Germany, Spain and Switzerland plan to phase out nuclear energy by 2030. France resumes aggressive fission policy; Poland and Romania expand theirs; EU frameworks will treat some nuclear weapons as sustainable. Nuclear energy is being overtaken by renewable energy around the world, but despite the safety risks and rising costs of new generation reactors, there is still no end in sight for nuclear energy, including in Europe. Cooperation within Europe and between Europe and third countries operates at several different levels.

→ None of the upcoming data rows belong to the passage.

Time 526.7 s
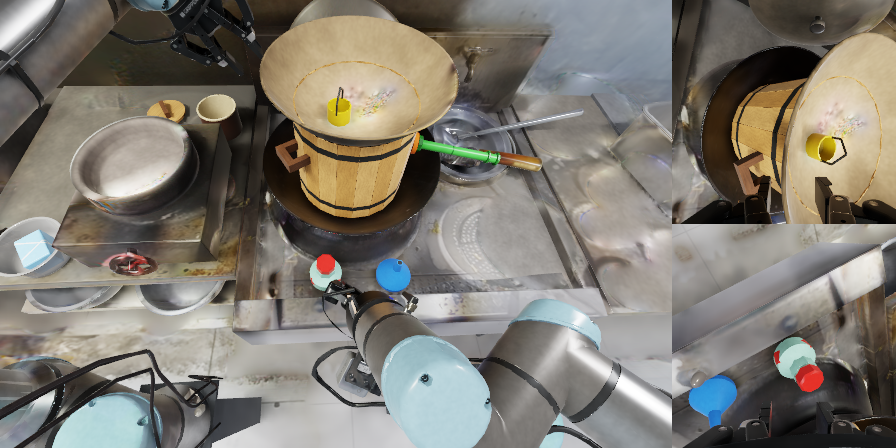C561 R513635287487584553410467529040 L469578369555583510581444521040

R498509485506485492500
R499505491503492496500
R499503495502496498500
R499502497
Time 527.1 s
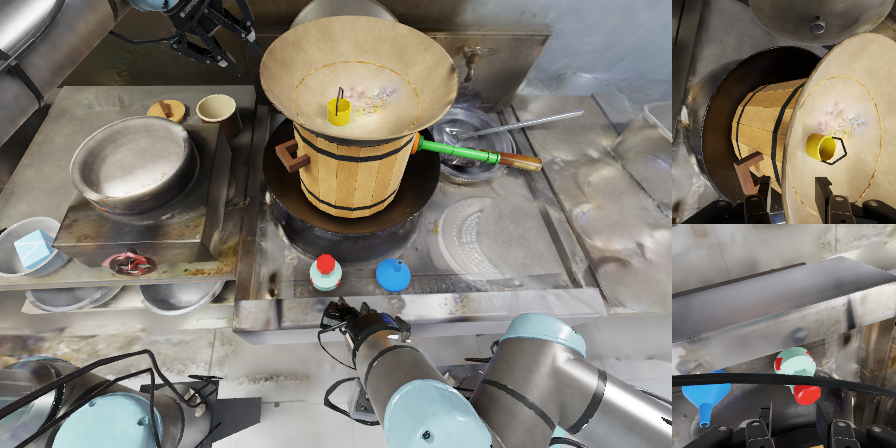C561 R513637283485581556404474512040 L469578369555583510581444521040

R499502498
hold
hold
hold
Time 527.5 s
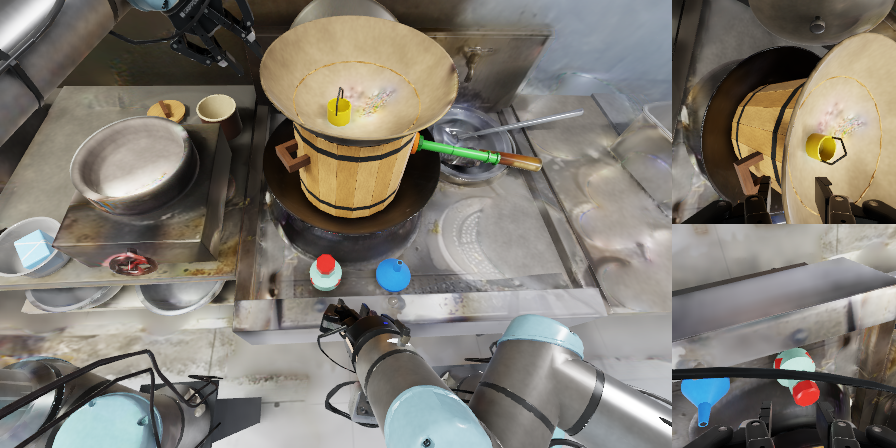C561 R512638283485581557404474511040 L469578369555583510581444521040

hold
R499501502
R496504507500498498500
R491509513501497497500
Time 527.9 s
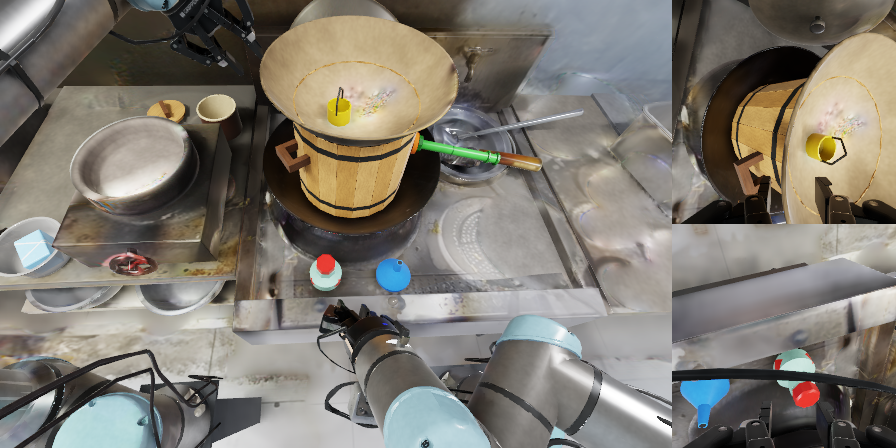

The European Nuclear Education Network is a program that promotes educational and research collaboration across Europe. It covers all civil nuclear activities in the European Union and aims to provide a common market for nuclear materials, ensure the supply of nuclear fuel and ensure that nuclear materials do not deviate from their intended purpose. The Western European Nuclear Regulators Association (WENRA) is a network of core regulators from EU countries with nuclear power plants and Switzerland, with members from 17 countries. However, continuing concerns following the Chernobyl accident over two types of Russian nuclear reactors in Eastern Europe led the EU to demand their closure as part of EU accession negotiations with host countries.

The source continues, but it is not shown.